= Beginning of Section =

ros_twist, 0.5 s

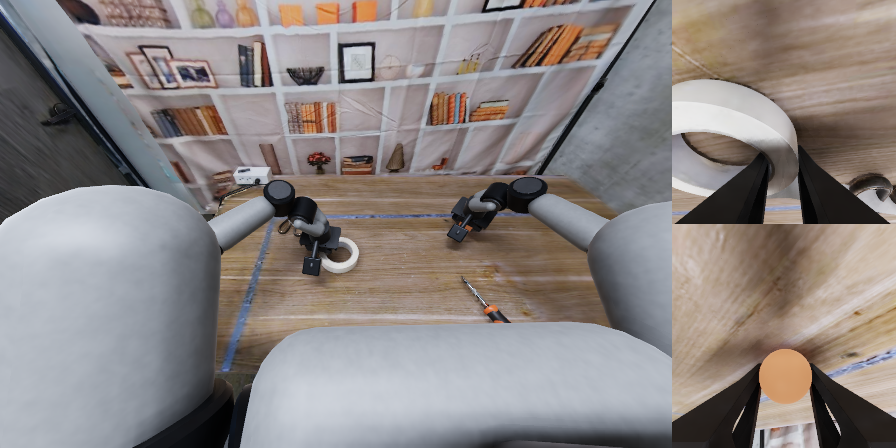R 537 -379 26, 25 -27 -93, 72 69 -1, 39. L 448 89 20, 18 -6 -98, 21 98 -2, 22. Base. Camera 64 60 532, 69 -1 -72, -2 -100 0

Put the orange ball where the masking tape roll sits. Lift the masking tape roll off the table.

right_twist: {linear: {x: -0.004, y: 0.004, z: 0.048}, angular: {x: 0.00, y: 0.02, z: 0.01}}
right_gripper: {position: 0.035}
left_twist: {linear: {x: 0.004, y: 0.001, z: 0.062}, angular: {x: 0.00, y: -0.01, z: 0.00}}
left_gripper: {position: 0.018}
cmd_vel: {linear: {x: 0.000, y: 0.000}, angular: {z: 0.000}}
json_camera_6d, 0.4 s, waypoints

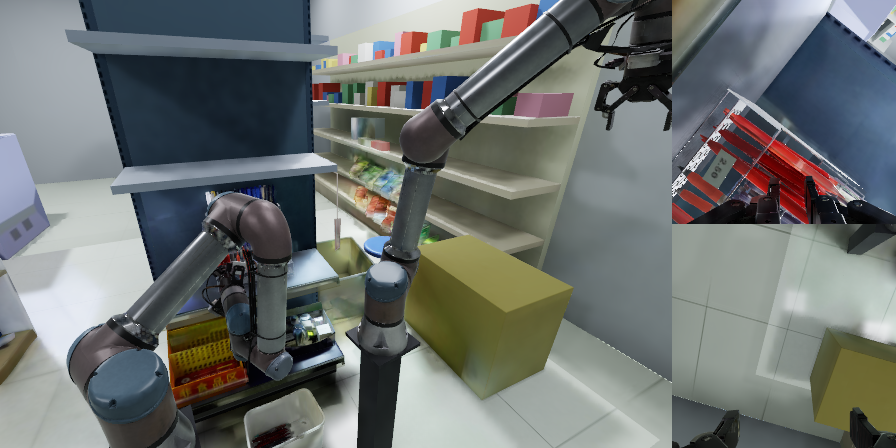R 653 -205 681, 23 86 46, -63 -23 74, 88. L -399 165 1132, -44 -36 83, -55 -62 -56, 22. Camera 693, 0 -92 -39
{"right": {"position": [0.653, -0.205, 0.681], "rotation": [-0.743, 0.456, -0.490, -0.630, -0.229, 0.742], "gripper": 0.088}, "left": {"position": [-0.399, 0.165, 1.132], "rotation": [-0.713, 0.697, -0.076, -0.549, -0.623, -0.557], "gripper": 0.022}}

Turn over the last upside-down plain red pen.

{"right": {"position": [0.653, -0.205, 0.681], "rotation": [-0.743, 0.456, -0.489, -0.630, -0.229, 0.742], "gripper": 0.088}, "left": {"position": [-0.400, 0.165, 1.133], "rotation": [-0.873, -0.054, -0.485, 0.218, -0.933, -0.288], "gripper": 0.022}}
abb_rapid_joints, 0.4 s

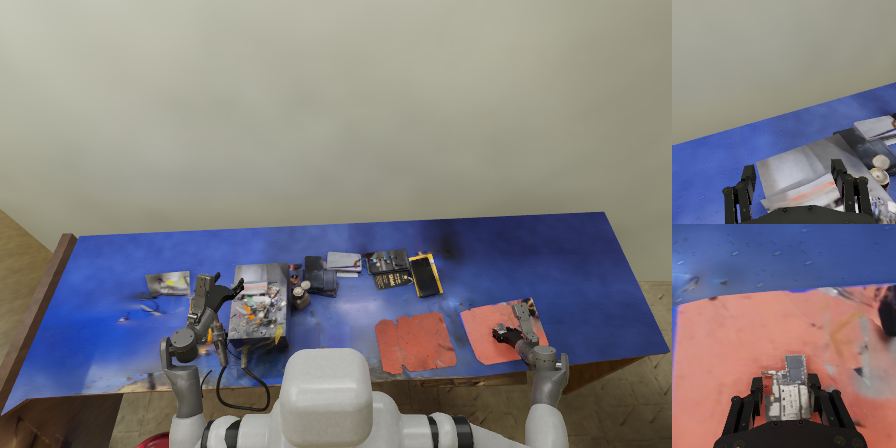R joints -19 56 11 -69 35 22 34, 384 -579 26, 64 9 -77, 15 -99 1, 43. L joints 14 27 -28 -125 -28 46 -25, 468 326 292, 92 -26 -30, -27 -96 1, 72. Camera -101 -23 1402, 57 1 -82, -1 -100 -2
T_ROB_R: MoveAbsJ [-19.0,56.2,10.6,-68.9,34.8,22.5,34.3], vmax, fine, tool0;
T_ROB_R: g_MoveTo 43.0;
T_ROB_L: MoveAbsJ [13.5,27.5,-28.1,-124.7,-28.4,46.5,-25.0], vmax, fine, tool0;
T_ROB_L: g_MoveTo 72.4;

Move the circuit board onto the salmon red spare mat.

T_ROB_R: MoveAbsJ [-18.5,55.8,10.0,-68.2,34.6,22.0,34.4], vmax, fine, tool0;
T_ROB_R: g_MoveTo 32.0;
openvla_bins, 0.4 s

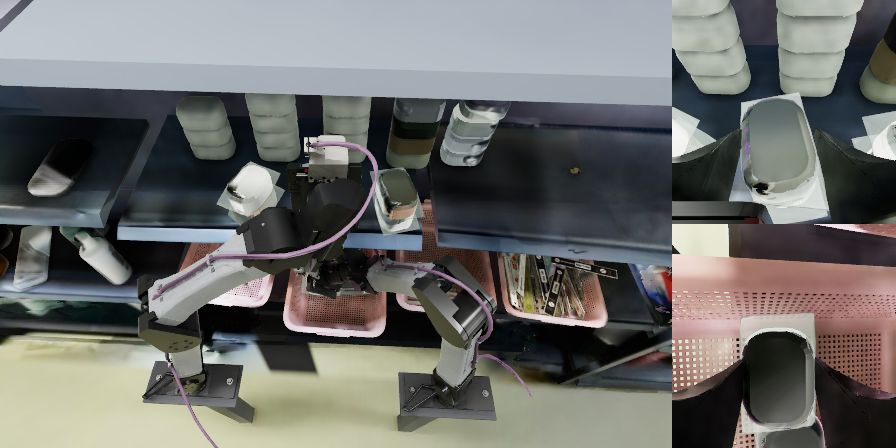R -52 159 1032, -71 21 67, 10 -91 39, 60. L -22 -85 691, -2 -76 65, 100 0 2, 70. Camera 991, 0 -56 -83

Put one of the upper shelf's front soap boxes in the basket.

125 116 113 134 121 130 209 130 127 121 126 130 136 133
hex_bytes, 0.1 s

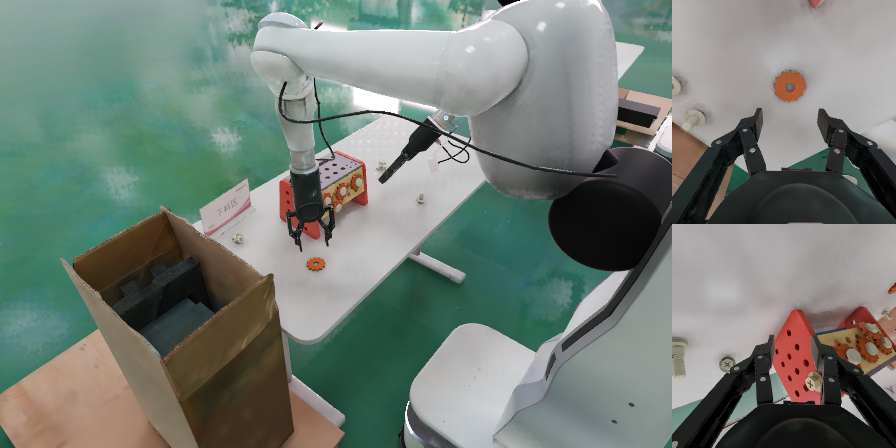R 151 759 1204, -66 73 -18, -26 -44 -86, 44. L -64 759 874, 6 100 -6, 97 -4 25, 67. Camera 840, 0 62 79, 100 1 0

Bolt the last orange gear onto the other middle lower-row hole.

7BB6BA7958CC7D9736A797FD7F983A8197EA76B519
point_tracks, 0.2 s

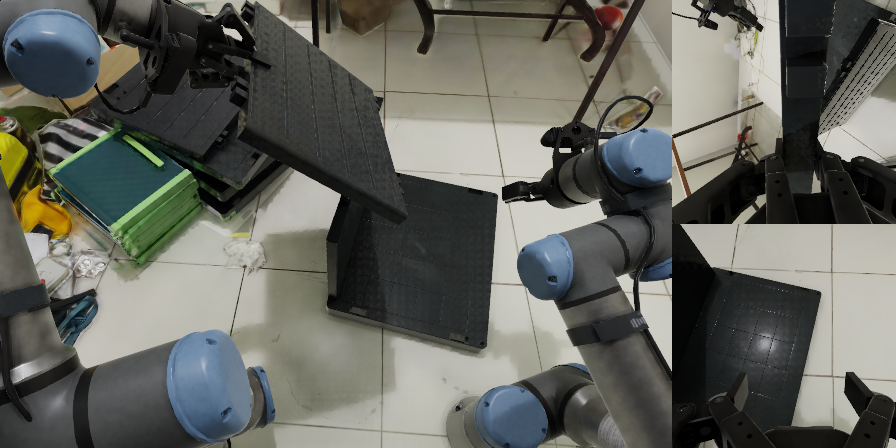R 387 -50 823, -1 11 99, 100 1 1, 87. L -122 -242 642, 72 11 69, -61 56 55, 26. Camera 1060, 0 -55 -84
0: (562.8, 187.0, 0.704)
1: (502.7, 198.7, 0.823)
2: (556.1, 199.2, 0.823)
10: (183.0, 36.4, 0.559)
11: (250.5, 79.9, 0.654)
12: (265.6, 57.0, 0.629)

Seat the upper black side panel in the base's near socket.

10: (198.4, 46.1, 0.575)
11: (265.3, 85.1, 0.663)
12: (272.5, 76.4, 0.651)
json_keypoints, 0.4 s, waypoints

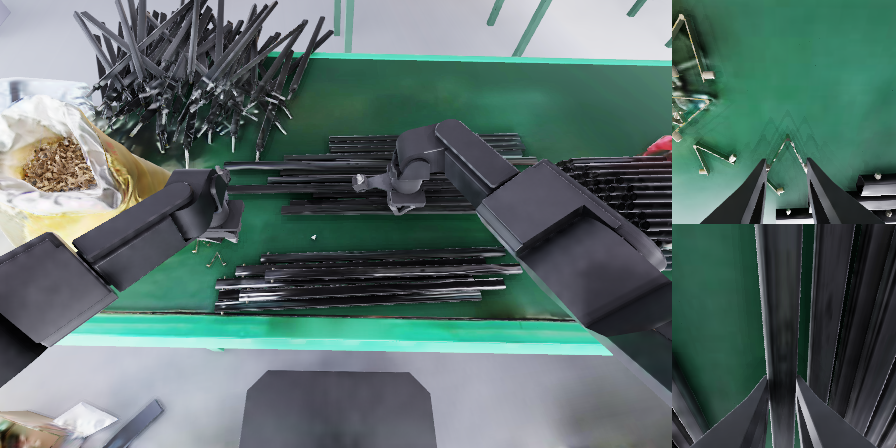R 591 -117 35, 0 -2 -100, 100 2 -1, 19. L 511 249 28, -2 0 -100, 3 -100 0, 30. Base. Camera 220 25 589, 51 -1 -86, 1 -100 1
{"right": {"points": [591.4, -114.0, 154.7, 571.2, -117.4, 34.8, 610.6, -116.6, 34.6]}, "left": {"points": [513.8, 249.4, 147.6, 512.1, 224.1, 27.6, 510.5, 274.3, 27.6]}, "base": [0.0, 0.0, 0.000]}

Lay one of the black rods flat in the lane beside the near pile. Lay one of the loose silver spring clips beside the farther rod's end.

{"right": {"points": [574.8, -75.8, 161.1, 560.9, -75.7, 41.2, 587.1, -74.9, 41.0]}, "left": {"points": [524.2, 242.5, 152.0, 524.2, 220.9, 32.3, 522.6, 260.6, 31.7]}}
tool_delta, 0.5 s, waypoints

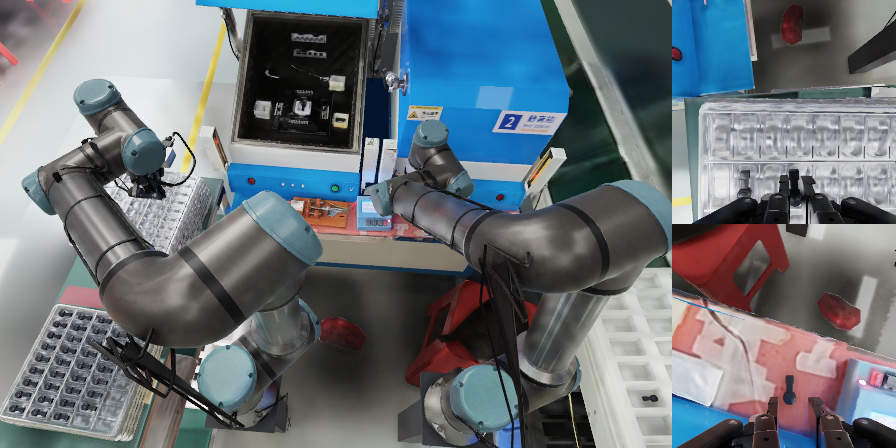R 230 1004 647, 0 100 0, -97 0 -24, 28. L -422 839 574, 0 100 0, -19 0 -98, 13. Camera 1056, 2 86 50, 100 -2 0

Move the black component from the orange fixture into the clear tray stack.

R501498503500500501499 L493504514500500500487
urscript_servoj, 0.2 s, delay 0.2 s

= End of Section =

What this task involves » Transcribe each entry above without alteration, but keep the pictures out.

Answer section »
ros_twist, 0.5 s

R 537 -379 26, 25 -27 -93, 72 69 -1, 39. L 448 89 20, 18 -6 -98, 21 98 -2, 22. Base. Camera 64 60 532, 69 -1 -72, -2 -100 0

Put the orange ball where the masking tape roll sits. Lift the masking tape roll off the table.

right_twist: {linear: {x: -0.004, y: 0.004, z: 0.048}, angular: {x: 0.00, y: 0.02, z: 0.01}}
right_gripper: {position: 0.035}
left_twist: {linear: {x: 0.004, y: 0.001, z: 0.062}, angular: {x: 0.00, y: -0.01, z: 0.00}}
left_gripper: {position: 0.018}
cmd_vel: {linear: {x: 0.000, y: 0.000}, angular: {z: 0.000}}
json_camera_6d, 0.4 s, waypoints

R 653 -205 681, 23 86 46, -63 -23 74, 88. L -399 165 1132, -44 -36 83, -55 -62 -56, 22. Camera 693, 0 -92 -39
{"right": {"position": [0.653, -0.205, 0.681], "rotation": [-0.743, 0.456, -0.490, -0.630, -0.229, 0.742], "gripper": 0.088}, "left": {"position": [-0.399, 0.165, 1.132], "rotation": [-0.713, 0.697, -0.076, -0.549, -0.623, -0.557], "gripper": 0.022}}

Turn over the last upside-down plain red pen.

{"right": {"position": [0.653, -0.205, 0.681], "rotation": [-0.743, 0.456, -0.489, -0.630, -0.229, 0.742], "gripper": 0.088}, "left": {"position": [-0.400, 0.165, 1.133], "rotation": [-0.873, -0.054, -0.485, 0.218, -0.933, -0.288], "gripper": 0.022}}
abb_rapid_joints, 0.4 s

R joints -19 56 11 -69 35 22 34, 384 -579 26, 64 9 -77, 15 -99 1, 43. L joints 14 27 -28 -125 -28 46 -25, 468 326 292, 92 -26 -30, -27 -96 1, 72. Camera -101 -23 1402, 57 1 -82, -1 -100 -2
T_ROB_R: MoveAbsJ [-19.0,56.2,10.6,-68.9,34.8,22.5,34.3], vmax, fine, tool0;
T_ROB_R: g_MoveTo 43.0;
T_ROB_L: MoveAbsJ [13.5,27.5,-28.1,-124.7,-28.4,46.5,-25.0], vmax, fine, tool0;
T_ROB_L: g_MoveTo 72.4;

Move the circuit board onto the salmon red spare mat.

T_ROB_R: MoveAbsJ [-18.5,55.8,10.0,-68.2,34.6,22.0,34.4], vmax, fine, tool0;
T_ROB_R: g_MoveTo 32.0;
openvla_bins, 0.4 s

R -52 159 1032, -71 21 67, 10 -91 39, 60. L -22 -85 691, -2 -76 65, 100 0 2, 70. Camera 991, 0 -56 -83

Put one of the upper shelf's front soap boxes in the basket.

125 116 113 134 121 130 209 130 127 121 126 130 136 133
hex_bytes, 0.1 s

R 151 759 1204, -66 73 -18, -26 -44 -86, 44. L -64 759 874, 6 100 -6, 97 -4 25, 67. Camera 840, 0 62 79, 100 1 0

Bolt the last orange gear onto the other middle lower-row hole.

7BB6BA7958CC7D9736A797FD7F983A8197EA76B519
point_tracks, 0.2 s

R 387 -50 823, -1 11 99, 100 1 1, 87. L -122 -242 642, 72 11 69, -61 56 55, 26. Camera 1060, 0 -55 -84
0: (562.8, 187.0, 0.704)
1: (502.7, 198.7, 0.823)
2: (556.1, 199.2, 0.823)
10: (183.0, 36.4, 0.559)
11: (250.5, 79.9, 0.654)
12: (265.6, 57.0, 0.629)

Seat the upper black side panel in the base's near socket.

10: (198.4, 46.1, 0.575)
11: (265.3, 85.1, 0.663)
12: (272.5, 76.4, 0.651)
json_keypoints, 0.4 s, waypoints

R 591 -117 35, 0 -2 -100, 100 2 -1, 19. L 511 249 28, -2 0 -100, 3 -100 0, 30. Base. Camera 220 25 589, 51 -1 -86, 1 -100 1
{"right": {"points": [591.4, -114.0, 154.7, 571.2, -117.4, 34.8, 610.6, -116.6, 34.6]}, "left": {"points": [513.8, 249.4, 147.6, 512.1, 224.1, 27.6, 510.5, 274.3, 27.6]}, "base": [0.0, 0.0, 0.000]}

Lay one of the black rods flat in the lane beside the near pile. Lay one of the loose silver spring clips beside the farther rod's end.

{"right": {"points": [574.8, -75.8, 161.1, 560.9, -75.7, 41.2, 587.1, -74.9, 41.0]}, "left": {"points": [524.2, 242.5, 152.0, 524.2, 220.9, 32.3, 522.6, 260.6, 31.7]}}
tool_delta, 0.5 s, waypoints

R 230 1004 647, 0 100 0, -97 0 -24, 28. L -422 839 574, 0 100 0, -19 0 -98, 13. Camera 1056, 2 86 50, 100 -2 0

Move the black component from the orange fixture into the clear tray stack.

R501498503500500501499 L493504514500500500487
urscript_servoj, 0.2 s, delay 0.2 s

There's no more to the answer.